WahanaNews.co | Kinerja bulanan ekspor pada Juli 2021 tercatat menurun dibanding bulan
sebelumnya. Penyebab turunnya nilai ekspor pada bulan Juli dinilai karena
terpengaruhi dengan kondisi pemberlakuan Pemberlakuan Pembatasan Kegiatan
Masyarakat (PPKM).
Penilaian
tersebut dikonfirmasi langsung oleh Koordinator Wakil Ketua Umum III Kamar
Dagang dan Industri (Kadin) Indonesia bidang Maritim, Investasi, dan Luar
Negeri Shinta W. Kamdani.
Baca Juga:
Jokowi Sampaikan Ucapan Idulfitri 1444 Hijriah
Shinta
menyatakan pemberlakuan PPKM memang sangat berpengaruh dalam laju kinerja
ekspor pada bulan Juli 2021 lalu.
"Kontrasi
kinerja ekspor Juli lalu lebih disebabkan oleh PPKM. Meskipun begitu, kami
terus mendorong agar kita tetap melakukan diversifikasi pasar ekspor dan
diversifikasi produk ekspor unggulan nasional sehingga kinerja ekspor nasional
bisa lebih stabil dengan menurunkan ketergantungan pada pasar atau komoditas
ekspor tertentu," paparnya pada Rabu (18/8/2021).
Lalu Shinta
juga menyatakan pihaknya tak memungkiri jika Indonesia harus menaruh perhatian
pada kondisi pasar China karena pangsanya yang besar terhadap total ekspor.

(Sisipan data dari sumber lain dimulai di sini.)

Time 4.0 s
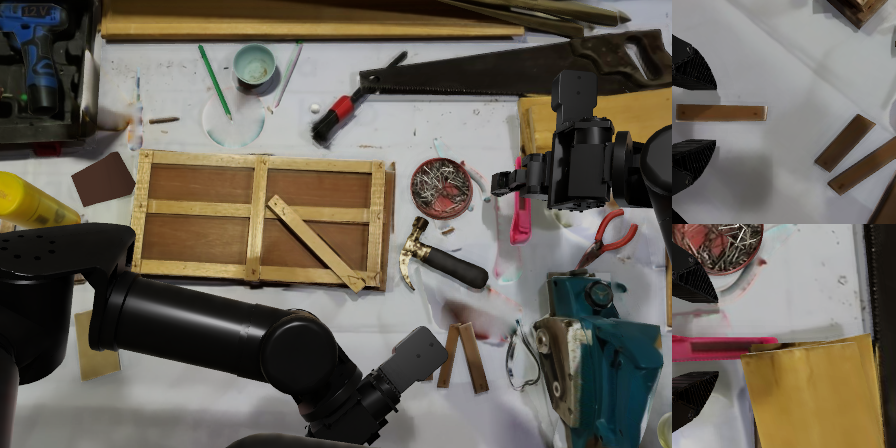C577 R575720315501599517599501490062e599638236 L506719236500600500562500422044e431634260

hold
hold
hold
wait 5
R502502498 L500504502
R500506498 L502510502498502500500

Namun, China dinilai tetap memiliki potensi pertumbuhan ekonomi dan permintaan
yang baik selama gelombang lonjakan kasus Covid-19 tak terjadi.
Baca Juga:
Industri Retail Antisipasi Perubahan Konsumen di Masa Pascapandemi
"Hal ini
terlihat dari fakta bahwa ekspor ke China untuk produk lainnya masih relatif
baik. Saya kira satu-satunya faktor yang berkontribusi pada penurunan adalah
ekspor kita ke China adalah tuduhan dumping atas produk besi dan baja Indonesia
beberapa bulan lalu," kata Shinta.
Mengingat China
merupakan salah satu pasar terbesar ekspor besi dan baja, Shinta mengatakan
pengenaan tarif tambahan pada produk tersebut bakal berimbas ke kinerja
perdagangan ke Negeri Panda.
Hal tersebut,
lanjutnya, merupakan salah satu konsekuensi dari kurangnya diversifikasi produk
ekspor ke China. Dia memberi catatan pula mengenai posisi China sebagai negara
tujuan ekspor terbesar Indonesia, yakni sebesar 21,35 persen pada Juli 2021.
Jika China mengalami kontraksi perekonomian, dampaknya akan secara langsung
dirasakan Indonesia.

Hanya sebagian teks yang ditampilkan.